Von: ka
Prepotto/Stregna – In den Bergen des oberen Natisone- und Judriotales im Friaul in der Nähe der slowenischen Grenze sorgen Nackte aus ganz Europa für helle Aufregung.
Rund 1.500 Hippies der „Rainbow family“ geben sich für ihr jährliches Rainbow-Fest in den stillen Bergen an der slowenischen Grenze ein Stelldichein und richten für zwei Wochen direkt am Flüsschen Judrio einen bunten Campingplatz ein.
Wie in der Hippiegemeinde seit Jahrzehnten üblich, bleiben bei solchen Gelegenheiten die meisten Textilien zu Hause und selbst Smartphones sind auf dem Campingplatz verpönt. Die radikalen Pazifisten und Blumenkinder des 21. Jahrhunderts gehen zum Telefonieren wie in früheren Zeiten, lieber ins nächste Dorf. Auch das Geld wird nur einmal täglich bei der Sammlung für den gemeinschaftlichen Lebensmitteleinkauf verwendet.

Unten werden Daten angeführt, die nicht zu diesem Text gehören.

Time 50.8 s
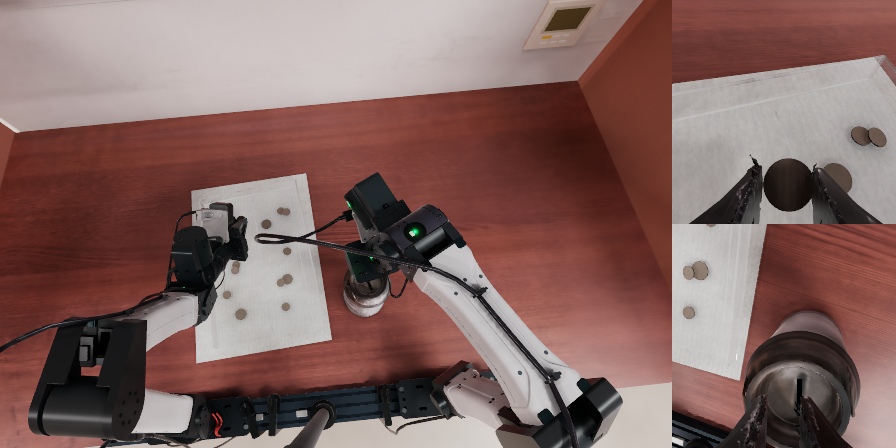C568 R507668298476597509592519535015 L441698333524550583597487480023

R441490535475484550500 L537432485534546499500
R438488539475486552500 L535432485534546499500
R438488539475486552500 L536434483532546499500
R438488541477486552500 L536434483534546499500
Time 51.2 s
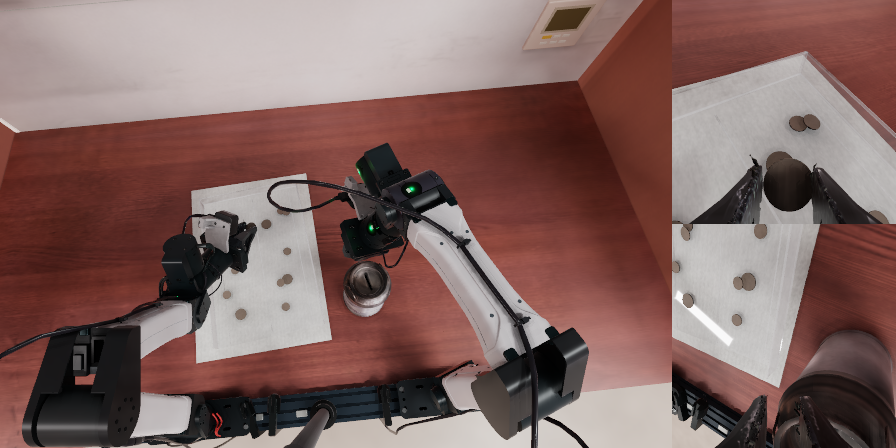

Die Blumenkinder singen, spielen Gitarre, fahren Autostopp ins nächste Dorf und wollen erst wieder verschwinden, wenn die Mondphase zu Ende geht. Was aber die wenigen Einwohner der friulanischen Bergdörfer in Rage treibt, ist, dass die Blumenkinder fast immer nackt unterwegs sind. Längst haben sich aus nah und fern Spanner, die von „nackten Frauen in den Bergen“ gehört hatten, eingefunden und begeben sich mit Digitalkamera und dicken Teleobjektiven auf die Jagd.
Eine Frau rief sogar, als sie nackte Männer und Frauen sah, ihre drei Töchter ins Haus zurück und verständigte die Carabinieri. Die Menschen der friulanischen Berge meinen, dass die Hippies mit ihrer offensiv zur Schau getragenen Nacktheit ihr Schamgefühl verletzten. Noch mehr ärgern sie nur die Spanner, die mit ihren Autos die Gegend vollparken. Viele erboste Friulaner haben ebenfalls Fotos nackter Blumenkinder geschossen und sie als „Beweis“ den Carabinieri zukommen lassen.
In ihrer Not riefen die wütenden Einwohner die Bürgermeister der betroffenen Gemeinden Prepotto und Stregna zu Hilfe. Es folgten Gemeinderatssitzungen, Bürgerversammlungen und sogar ein Lokalaugenschein der Carabinieri im Nudistencamp. Aber alle Kontrollen ergaben, dass die Hippies keine Gesetzesübertretung begangen haben und dass der Platz, auf dem die Zeltstadt errichtet wurde, regulär angemietet wurde.
Mittlerweile haben sich die Friulaner mit den Hippies arrangiert. Zwischen Einheimischen und Blumenkindern bricht sogar der Frieden aus. Bereitwillig leiht ein älterer angezogener Friulaner einer Blumenfrau sein Smartphone, damit diese ihren Sohn in Deutschland anrufen kann.